Dickie attempts to counter Weitz's argument of Art as indefinable by providing a list of necessary and sufficient conditions for art. He provides two: artifactuality, and conferred status. Artifactuality is obvious. But who confers the status of artwork? Why, the artworld, of course.

So what the heck is the "artworld," and who are it's members? Dickie gives us a comprehensive list: "artists, producers, museum directors, museum-goers, theater-goers, reporters for newspapers, critics for publications of all sorts, art historians, art theorists, philosophers of art, and others." Wow. Quite the list there.

The better question might be "who ISN'T in the artworld?" Dickie's definition seems to be so ridiculously inclusive that we can ALL be members of the artworld merely by saying that we are thus. Given such a broad definition, whose definition can we possibly trust?

Well, we need not trust any. For the artworld does not confer the status of "Art," but merely "CANDIDATE for appreciation." Dickie goes on to say that "much great art goes unappreciated."

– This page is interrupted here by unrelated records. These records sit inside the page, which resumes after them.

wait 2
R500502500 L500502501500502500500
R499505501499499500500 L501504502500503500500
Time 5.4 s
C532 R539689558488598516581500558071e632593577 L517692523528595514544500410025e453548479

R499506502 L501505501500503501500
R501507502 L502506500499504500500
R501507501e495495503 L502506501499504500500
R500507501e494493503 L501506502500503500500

SO WHAT THE HECK DOESN'T QUALIFY AS ART?!?!? Under this definition, a person could take a trash can, overturn it, call it "Art," and that would not only make it a candidate for Art, but to actually BE Art, regardless of whether or not it is appreciated or has any aesthetic value whatsoever. This is not flexibility and openness while giving a closed definition. This is just ridiculous. Thank you, Mr. Weitz (uh... Dickie), for giving us a definition of Art that doesn't define anything at all.

1 comment:

David K. Braden-Johnson said...

I suppose it might define the act of defining art ("presenting as a cadidate for appreciation..."); but that simply raises the same questions regarding "appreciation."